21 gün Şakran’da kaldığını belirten Salman, “TEM'de 4 gün, Şakran’da 21 gün, neredeyse bir ay kaldım. Şakran’da ciddi bir sorun yaşamadık ama Menemen’deki arkadaşlar, bir çok sorun yaşadılar. Sayım vermedikleri için çok sıkıntı çekmiş. Fiziksel koşullar her iki cezaevinde de çok kötüydü. Şakran’da fiziksel işkence olmadı ama psikolojik işkence vardı. Fiziksel olarak dokunamayacaklarını biliyorlardı. Avukatlar ve milletvekilleri sık sık gelip bizi desteklediği için görevli memurlar bize dokunamayacaklarının farkındalardı. Menemen’de yaşanan olaylarla ilgili olarak memurlar hakkında soruşturma açıldığını biliyorum” ifadelerine yer verdi. 

Mesele İmamoğlu değildi 

Meselenin İmamoğlu olmadığını dile getiren Selda Salman, “ Bu zamana kadar birçok şeyi Gezi Parkı süreciyle kıyasladık.

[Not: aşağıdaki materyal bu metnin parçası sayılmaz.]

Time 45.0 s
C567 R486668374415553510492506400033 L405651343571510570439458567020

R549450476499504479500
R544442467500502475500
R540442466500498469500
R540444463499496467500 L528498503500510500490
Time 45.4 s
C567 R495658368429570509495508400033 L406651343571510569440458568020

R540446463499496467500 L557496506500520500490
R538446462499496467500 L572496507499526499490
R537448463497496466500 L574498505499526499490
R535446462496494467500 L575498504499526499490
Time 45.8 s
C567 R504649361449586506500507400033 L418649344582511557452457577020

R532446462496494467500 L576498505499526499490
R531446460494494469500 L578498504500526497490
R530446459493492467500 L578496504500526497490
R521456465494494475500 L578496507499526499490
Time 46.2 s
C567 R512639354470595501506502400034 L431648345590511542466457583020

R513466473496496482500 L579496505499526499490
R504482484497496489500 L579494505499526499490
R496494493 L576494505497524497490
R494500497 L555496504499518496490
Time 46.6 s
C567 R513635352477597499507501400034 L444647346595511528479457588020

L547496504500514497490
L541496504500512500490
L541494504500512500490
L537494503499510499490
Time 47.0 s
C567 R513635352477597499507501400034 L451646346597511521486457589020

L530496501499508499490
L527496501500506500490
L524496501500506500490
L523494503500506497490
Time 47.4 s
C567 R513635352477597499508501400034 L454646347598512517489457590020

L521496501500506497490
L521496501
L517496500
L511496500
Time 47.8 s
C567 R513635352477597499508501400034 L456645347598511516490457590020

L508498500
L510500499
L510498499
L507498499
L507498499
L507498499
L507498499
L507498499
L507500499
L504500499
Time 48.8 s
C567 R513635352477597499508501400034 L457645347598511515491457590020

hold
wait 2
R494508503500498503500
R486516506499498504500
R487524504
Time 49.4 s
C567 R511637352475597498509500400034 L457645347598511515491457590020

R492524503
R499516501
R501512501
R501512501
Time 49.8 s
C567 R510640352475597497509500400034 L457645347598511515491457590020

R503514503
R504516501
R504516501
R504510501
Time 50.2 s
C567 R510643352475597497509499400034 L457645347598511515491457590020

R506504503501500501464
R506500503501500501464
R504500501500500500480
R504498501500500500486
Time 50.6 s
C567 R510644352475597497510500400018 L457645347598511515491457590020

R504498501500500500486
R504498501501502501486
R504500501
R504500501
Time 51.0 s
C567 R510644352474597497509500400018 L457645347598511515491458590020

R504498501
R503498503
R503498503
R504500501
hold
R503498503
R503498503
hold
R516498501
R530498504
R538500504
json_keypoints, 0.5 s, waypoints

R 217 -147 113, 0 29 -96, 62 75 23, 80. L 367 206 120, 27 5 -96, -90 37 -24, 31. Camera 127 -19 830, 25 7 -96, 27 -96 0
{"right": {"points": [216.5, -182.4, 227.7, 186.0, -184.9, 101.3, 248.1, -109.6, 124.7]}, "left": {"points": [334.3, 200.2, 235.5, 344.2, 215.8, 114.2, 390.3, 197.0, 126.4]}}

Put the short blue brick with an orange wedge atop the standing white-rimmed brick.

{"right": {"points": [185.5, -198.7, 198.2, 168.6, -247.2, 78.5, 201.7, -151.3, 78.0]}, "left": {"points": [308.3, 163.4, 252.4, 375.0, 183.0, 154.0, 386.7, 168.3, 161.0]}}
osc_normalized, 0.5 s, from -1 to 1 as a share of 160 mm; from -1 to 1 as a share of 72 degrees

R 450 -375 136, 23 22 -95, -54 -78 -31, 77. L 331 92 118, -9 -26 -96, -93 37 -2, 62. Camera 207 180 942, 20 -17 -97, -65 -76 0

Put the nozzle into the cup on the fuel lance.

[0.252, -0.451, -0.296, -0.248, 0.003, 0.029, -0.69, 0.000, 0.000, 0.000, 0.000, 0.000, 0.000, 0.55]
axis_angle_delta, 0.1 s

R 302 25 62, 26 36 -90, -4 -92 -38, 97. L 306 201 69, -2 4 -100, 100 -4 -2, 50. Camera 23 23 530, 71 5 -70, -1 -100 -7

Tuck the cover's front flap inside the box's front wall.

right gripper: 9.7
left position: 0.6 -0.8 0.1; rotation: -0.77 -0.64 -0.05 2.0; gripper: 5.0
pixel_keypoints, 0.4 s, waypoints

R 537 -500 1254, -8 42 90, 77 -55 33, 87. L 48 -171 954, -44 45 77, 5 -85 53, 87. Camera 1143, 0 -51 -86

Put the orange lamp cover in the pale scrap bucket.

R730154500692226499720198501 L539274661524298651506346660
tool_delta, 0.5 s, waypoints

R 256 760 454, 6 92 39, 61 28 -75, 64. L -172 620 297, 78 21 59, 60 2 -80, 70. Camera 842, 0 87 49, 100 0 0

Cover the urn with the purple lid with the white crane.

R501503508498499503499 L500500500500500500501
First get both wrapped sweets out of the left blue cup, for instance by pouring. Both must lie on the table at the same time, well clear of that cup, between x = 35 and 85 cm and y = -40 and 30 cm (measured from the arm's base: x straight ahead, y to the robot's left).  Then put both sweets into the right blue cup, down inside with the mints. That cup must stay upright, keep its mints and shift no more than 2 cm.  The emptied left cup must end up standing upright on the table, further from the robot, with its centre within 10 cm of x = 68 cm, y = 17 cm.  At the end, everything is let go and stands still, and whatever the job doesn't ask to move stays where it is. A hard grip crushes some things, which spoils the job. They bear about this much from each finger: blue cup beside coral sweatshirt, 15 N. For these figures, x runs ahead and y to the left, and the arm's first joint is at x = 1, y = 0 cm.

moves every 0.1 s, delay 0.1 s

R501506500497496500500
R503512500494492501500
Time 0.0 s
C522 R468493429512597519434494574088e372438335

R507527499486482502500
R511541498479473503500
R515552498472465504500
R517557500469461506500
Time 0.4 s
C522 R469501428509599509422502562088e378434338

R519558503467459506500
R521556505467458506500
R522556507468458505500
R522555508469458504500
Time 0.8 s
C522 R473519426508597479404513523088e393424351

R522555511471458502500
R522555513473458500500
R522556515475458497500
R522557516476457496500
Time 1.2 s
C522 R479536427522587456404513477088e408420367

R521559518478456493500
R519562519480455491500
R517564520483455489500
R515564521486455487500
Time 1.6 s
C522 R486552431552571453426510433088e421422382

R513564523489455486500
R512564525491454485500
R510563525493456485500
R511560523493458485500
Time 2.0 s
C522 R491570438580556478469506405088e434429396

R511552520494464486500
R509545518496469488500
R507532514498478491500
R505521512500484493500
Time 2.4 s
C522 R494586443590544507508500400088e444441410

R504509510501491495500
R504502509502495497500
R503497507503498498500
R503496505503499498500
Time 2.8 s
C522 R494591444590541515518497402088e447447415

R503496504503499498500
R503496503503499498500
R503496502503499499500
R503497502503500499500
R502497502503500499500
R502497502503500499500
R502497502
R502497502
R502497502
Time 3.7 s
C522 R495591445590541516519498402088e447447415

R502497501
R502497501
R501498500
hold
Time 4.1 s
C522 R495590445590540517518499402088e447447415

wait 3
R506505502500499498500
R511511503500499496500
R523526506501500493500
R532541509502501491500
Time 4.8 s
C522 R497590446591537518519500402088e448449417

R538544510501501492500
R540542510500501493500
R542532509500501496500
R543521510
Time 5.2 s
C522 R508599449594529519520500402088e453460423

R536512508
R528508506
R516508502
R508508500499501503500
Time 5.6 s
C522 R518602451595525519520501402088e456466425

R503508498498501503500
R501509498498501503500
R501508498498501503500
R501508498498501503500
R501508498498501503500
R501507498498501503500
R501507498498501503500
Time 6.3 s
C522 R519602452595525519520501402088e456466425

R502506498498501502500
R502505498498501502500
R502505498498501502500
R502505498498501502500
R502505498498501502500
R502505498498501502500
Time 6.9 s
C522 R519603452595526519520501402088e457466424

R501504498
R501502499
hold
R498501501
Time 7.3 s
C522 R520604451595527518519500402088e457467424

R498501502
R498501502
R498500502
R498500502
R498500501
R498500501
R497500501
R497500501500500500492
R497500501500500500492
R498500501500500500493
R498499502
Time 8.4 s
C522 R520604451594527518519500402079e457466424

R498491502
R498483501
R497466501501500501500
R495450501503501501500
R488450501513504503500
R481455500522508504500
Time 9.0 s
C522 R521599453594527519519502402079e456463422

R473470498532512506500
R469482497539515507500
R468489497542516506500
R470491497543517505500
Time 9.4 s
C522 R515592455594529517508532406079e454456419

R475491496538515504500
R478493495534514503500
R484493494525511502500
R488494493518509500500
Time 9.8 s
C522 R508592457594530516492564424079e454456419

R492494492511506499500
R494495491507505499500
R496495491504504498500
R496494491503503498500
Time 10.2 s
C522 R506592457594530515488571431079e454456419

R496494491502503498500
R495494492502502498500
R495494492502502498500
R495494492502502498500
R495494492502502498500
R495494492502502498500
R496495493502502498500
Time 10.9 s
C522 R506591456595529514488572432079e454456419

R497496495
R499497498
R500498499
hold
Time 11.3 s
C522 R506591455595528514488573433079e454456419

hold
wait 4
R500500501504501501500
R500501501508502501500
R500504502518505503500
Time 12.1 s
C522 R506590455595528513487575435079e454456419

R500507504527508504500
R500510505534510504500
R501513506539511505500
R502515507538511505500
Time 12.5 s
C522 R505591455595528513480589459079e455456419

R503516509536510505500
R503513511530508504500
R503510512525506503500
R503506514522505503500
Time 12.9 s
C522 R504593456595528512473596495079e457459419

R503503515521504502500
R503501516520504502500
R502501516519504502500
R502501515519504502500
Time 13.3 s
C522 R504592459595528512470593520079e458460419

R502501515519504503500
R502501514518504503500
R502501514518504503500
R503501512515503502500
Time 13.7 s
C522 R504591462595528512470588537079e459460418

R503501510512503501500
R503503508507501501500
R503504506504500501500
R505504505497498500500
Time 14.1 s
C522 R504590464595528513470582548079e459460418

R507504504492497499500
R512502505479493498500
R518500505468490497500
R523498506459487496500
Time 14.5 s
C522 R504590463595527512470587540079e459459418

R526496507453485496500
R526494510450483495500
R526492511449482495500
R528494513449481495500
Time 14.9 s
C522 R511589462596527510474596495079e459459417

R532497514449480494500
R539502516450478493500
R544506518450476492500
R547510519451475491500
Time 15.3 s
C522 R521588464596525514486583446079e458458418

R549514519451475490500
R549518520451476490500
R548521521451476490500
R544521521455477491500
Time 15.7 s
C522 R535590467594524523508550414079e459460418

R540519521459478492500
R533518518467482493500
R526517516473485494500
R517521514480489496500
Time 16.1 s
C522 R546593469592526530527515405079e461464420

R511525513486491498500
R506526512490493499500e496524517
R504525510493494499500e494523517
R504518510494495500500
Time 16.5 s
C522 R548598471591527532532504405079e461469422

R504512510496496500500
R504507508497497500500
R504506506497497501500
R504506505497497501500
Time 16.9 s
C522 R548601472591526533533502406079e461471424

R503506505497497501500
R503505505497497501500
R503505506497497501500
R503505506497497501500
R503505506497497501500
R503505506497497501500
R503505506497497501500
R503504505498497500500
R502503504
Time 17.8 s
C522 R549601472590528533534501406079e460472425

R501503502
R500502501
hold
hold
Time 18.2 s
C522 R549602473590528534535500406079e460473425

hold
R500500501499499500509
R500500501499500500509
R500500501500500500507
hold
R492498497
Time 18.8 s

Bu mesele üç-beş ağaç meselesi değil dediler ya bu olaylar da sadece Ekrem İmamoğlu meselesi değildi. Ben TİP üyesiyim. Burada halkın iradesine bir darbe vardı. Tıpkı seçilmiş milletvekilimiz Can Atalay’ın yıllardır tutuklu kalması gibi. Elbette bu süreçte simgeleşen isimler var onların mücadelesi bizim için çok kıymetli ama 19 Mart’tan sonra gençlerin etkisiyle bu zincir kırıldı.  2023 Genel Seçimlerinden sonra oluşan suskunluk ve umutsuzluk, 19 Mart itibarıyla kırılmaya başladı. Üniversitelerde, hatta liselerde bu tepkilerin devam edeceğini düşünüyorum. Çünkü insanlar bir kıvılcım bekliyordu, 19 Mart’ta o kıvılcım da gençlik tarafından ateşlendi. İyi ki de gençlik ateşlendi! Bundan sonra da hep birlikte mücadeleye yürüteceğiz. Türkiye çok çalkantılı bir yer. Selçuk Kozağaçlı bir gün serbest bırakılıyor, ertesi gün tekrar tutuklanıyor. Mecliste bir şeyler görüşülüyor. Her şey çok öngörülemez. Çok fazla tespitimiz var ama ne olursa olsun hep mücadele etmek zorunda kalacağız” dedi.